From: Werner LEMBERG
Subject: Re: [Groff] meaning of \[or] glyph
Date: Fri, 15 Nov 2002 22:31:54 +0100 (CET)

> > The problem is that \[or] might have been used for different
> > purposes, e.g. denoting divisibility of whole numbers.
> But not bracket building?  I know it isn't used for that these days,
> but perhaps historically.

According to the original troff documentation, the proper glyph for
this purpose is \[bv].

> > Anyway, I have to make a decision, and I have decided to be
> > conservative (contrary to my own conviction): groff will treat \[or]
> > as font-invariable, i.e., the font shape will always be the same.
> If it's of any interest, the output of
>     .nf
>     .de x
>     .ft \\$1
>     \\$1 abc\\(ordef
>     ..
>     .x B
>     .x BI
>     .x C
>     .x CB
>     .x CW
>     .x H
>     .x HB
>     .x I
>     .x R
>     .x S
>     .x TB
>     .x TD
>     .x TI
>     .x TR
> on AIX 3.2.5's old `troff -Tpsc' shows \(or as the `|' character,
> e.g.  ASCII 124, from the Symbol font in all cases except C and CW
> where it is the C and CW's `|' character.
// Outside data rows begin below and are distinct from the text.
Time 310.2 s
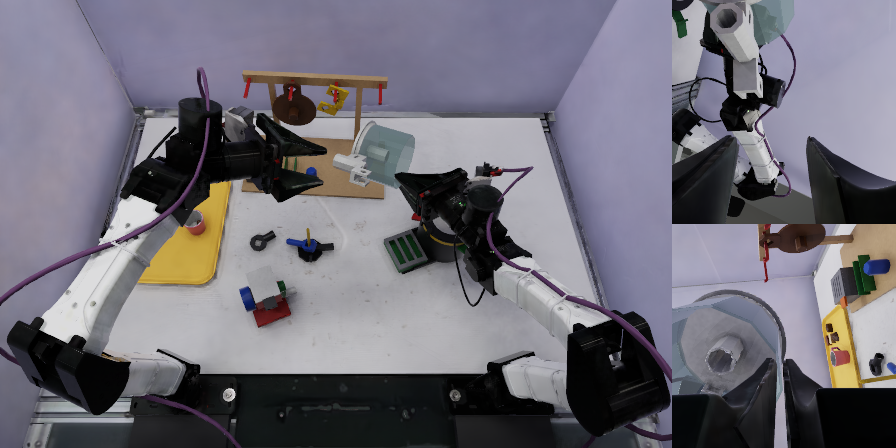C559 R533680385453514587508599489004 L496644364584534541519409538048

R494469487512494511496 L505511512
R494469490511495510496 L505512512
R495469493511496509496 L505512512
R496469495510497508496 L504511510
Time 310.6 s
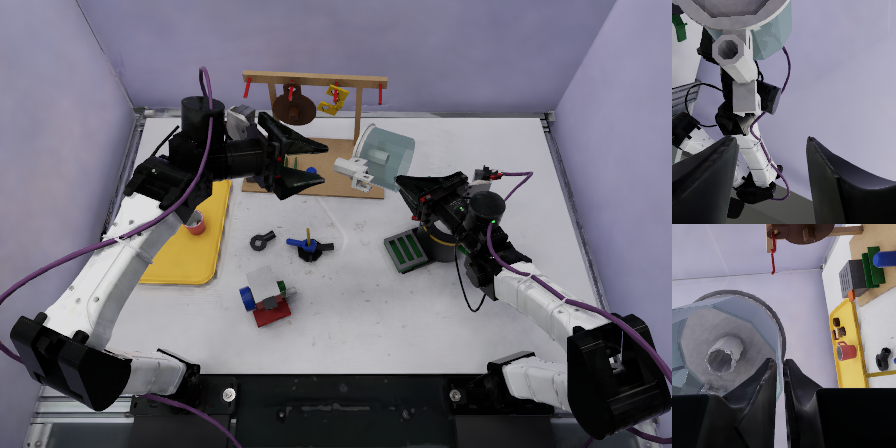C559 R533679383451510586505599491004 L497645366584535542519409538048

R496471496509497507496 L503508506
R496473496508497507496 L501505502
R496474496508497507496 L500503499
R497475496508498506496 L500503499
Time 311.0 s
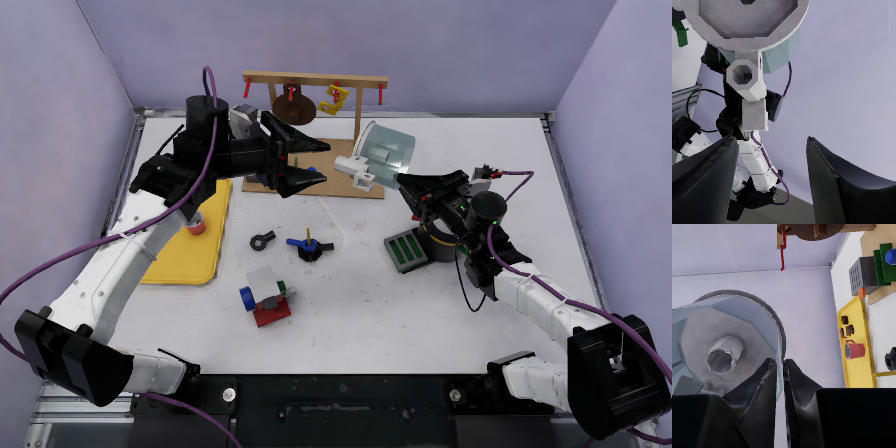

Sigh.  I won't emulate this.

To make life simple (well, the whole mess is already too difficult to
be called simple -- it costs way too much time to fix it), I will only
support two categories of glyphs: font-variant and font-invariant
ones.  The former change the shape according to the current font
(provided a glyph does exist), the latter will always be taken from
font `S', or a definition with `.char' is provided.  And I will
document which glyph belongs to which category.